Would Nashe fit the profile of a writer of satire?

Yes. It's tricky to argue much from a play suppressed so thoroughly no text now exists, but the official response to 'The Isle of Dogs' was so severe that it seems likely it contained reflections on very important people indeed. The Privy Council was the body which ordered its suppression. As a leading authority on Elizabethan literature once pointed out to me, that fact speaks for itself; it suggests the play was objectionable for its political content. Had it been merely scurrilous or salacious (both possible, considering the track record of the author) then the usual London authorities would have been adequate to deal with it. In fact the Privy Council took charge of the affair, and a letter still survives in which it instructed Mr. Topcliffe to arrest the players guilty of performing it, and to seize Nashe's papers.
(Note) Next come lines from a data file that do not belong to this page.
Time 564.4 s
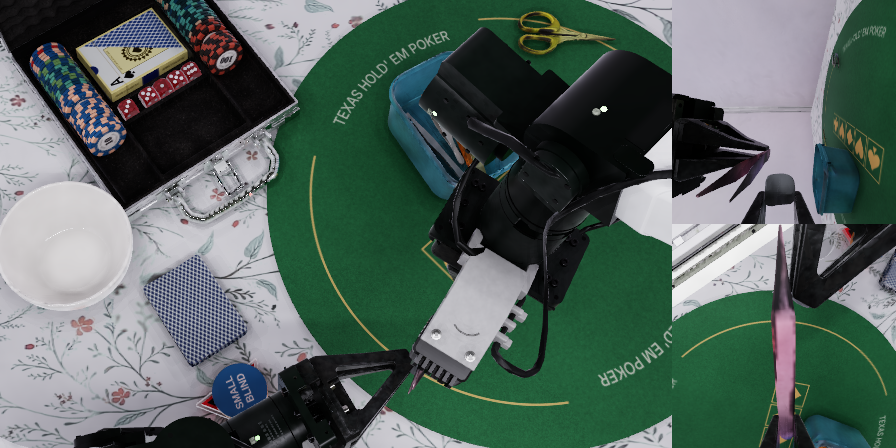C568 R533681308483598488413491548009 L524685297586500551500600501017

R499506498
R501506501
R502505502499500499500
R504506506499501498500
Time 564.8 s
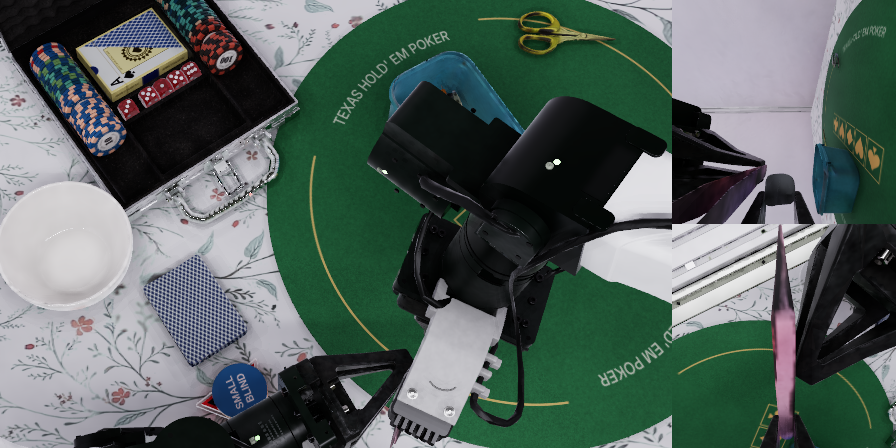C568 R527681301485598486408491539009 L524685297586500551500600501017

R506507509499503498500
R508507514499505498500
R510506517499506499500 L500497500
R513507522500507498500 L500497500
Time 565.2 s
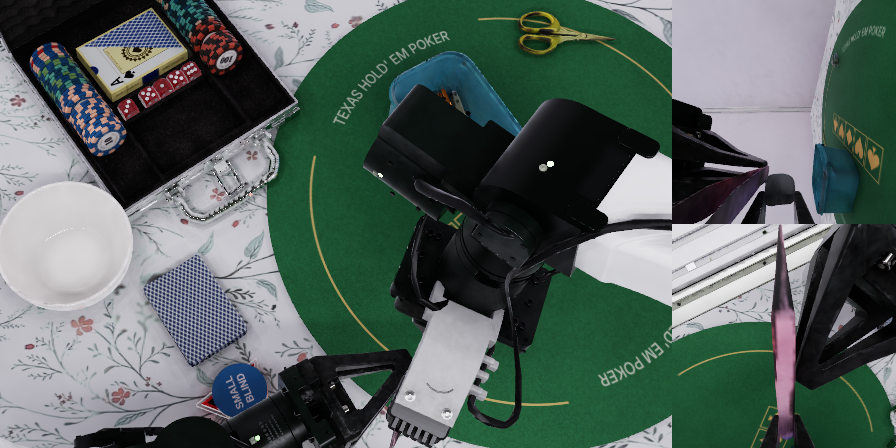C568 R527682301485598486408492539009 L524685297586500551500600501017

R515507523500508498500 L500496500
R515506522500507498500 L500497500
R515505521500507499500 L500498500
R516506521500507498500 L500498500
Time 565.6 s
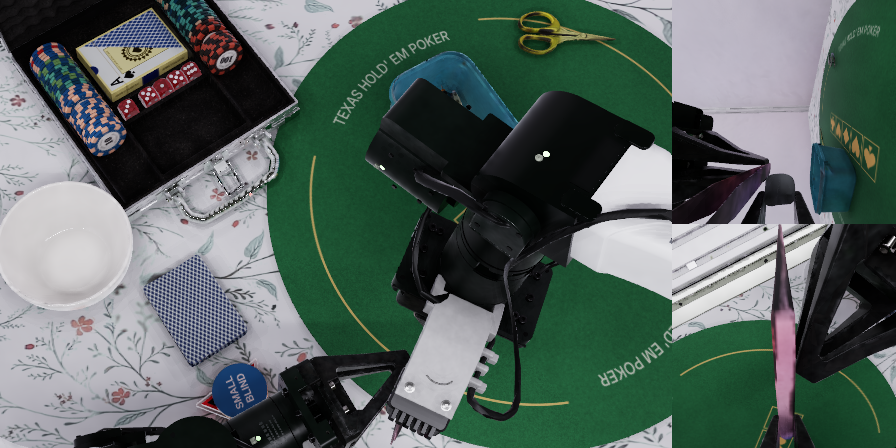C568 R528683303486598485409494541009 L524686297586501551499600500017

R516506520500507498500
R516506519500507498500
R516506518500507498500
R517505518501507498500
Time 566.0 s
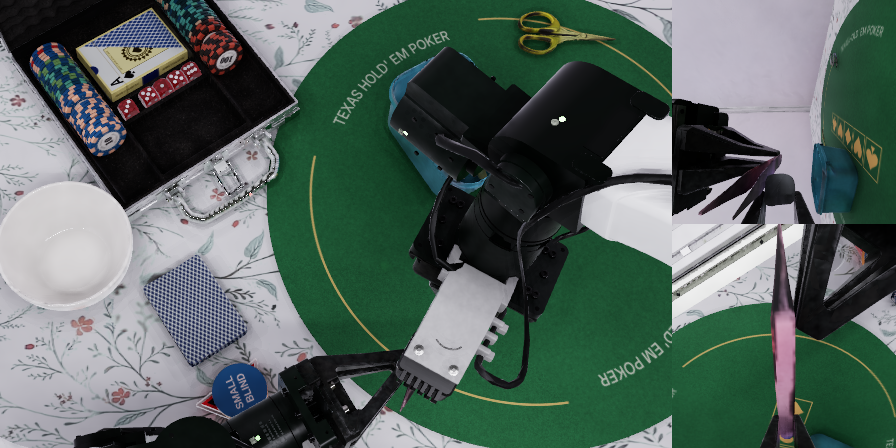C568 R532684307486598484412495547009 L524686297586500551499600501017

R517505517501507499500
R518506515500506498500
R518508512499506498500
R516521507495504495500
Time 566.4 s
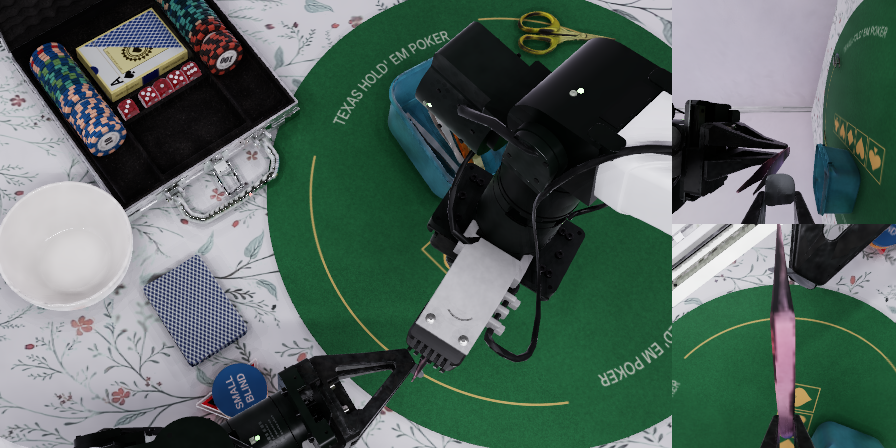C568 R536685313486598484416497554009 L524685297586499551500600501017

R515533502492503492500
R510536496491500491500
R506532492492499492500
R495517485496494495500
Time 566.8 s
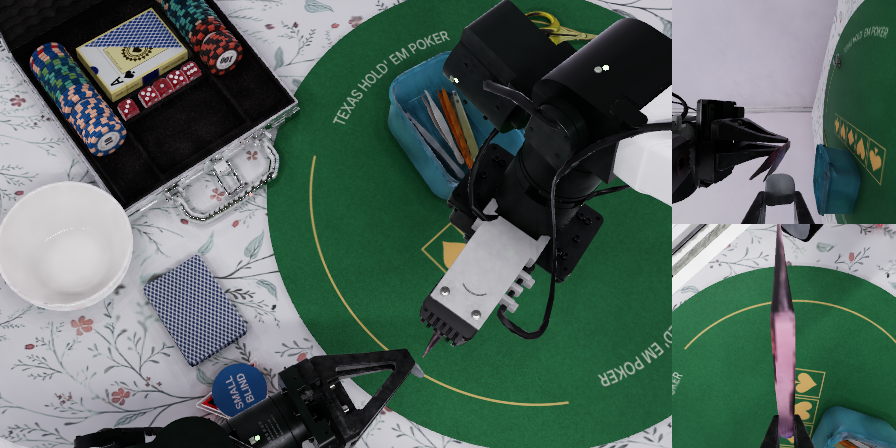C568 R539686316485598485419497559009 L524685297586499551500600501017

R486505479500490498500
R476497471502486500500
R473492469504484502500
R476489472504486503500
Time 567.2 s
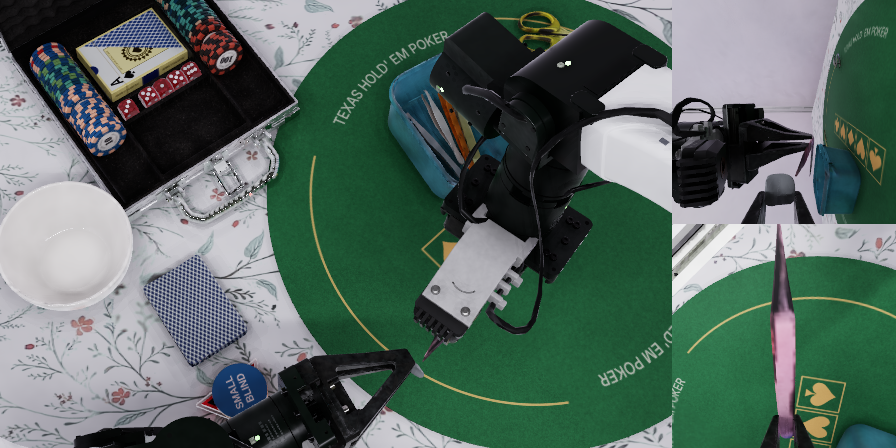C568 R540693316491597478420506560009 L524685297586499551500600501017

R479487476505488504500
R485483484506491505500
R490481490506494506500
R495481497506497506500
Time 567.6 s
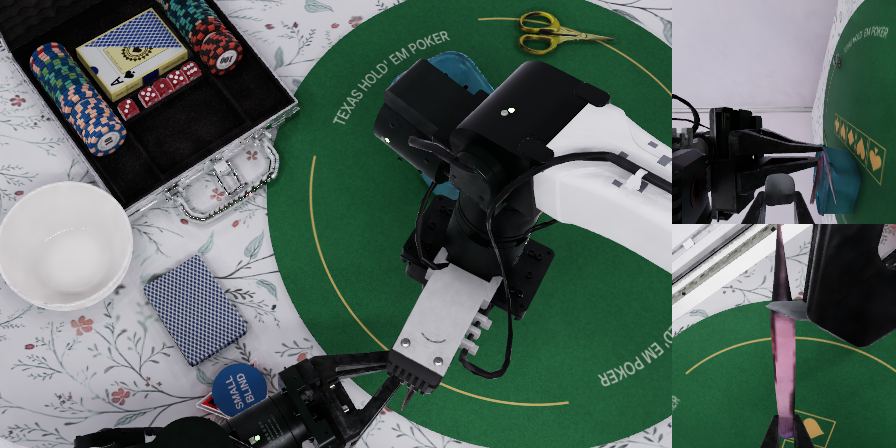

'The Isle of Dogs' affair is significant to my argument in more ways than one. It shows the author (or part-author, since Nashe later claimed he had only written the first few lines and "the players" had done the rest) was involved in a dramatic production that provoked official wrath at least twice in his life. Because, though 'The Isle of Dogs' came towards the end of Nashe's literary career, he actually seems to have begun it with a similar succes de scandale while still at university. Richard Lichfield refers to a "show" called 'Terminus et non terminus' in which Nashe was involved c. 1587, and which according to Lichfield angered the university authorities so much that one of those responsible for it was sent down, and Nashe himself perhaps encouraged to leave. (At Cambridge by the way a "show" meant a drama which contained personal satire. Nashe uses the term himself in describing plays attacking Gabriel Harvey and his brothers - "there was a Shewe made at Clare-hall of him and his two brothers" and "there was another Shewe made of the little Minnow his Brother"; so perhaps it's worth drawing attention at this point to the remark Will Somers makes about Summer's Last Will and Testament in the prologue: "..nay, 'tis no Playe neyther, but a shewe."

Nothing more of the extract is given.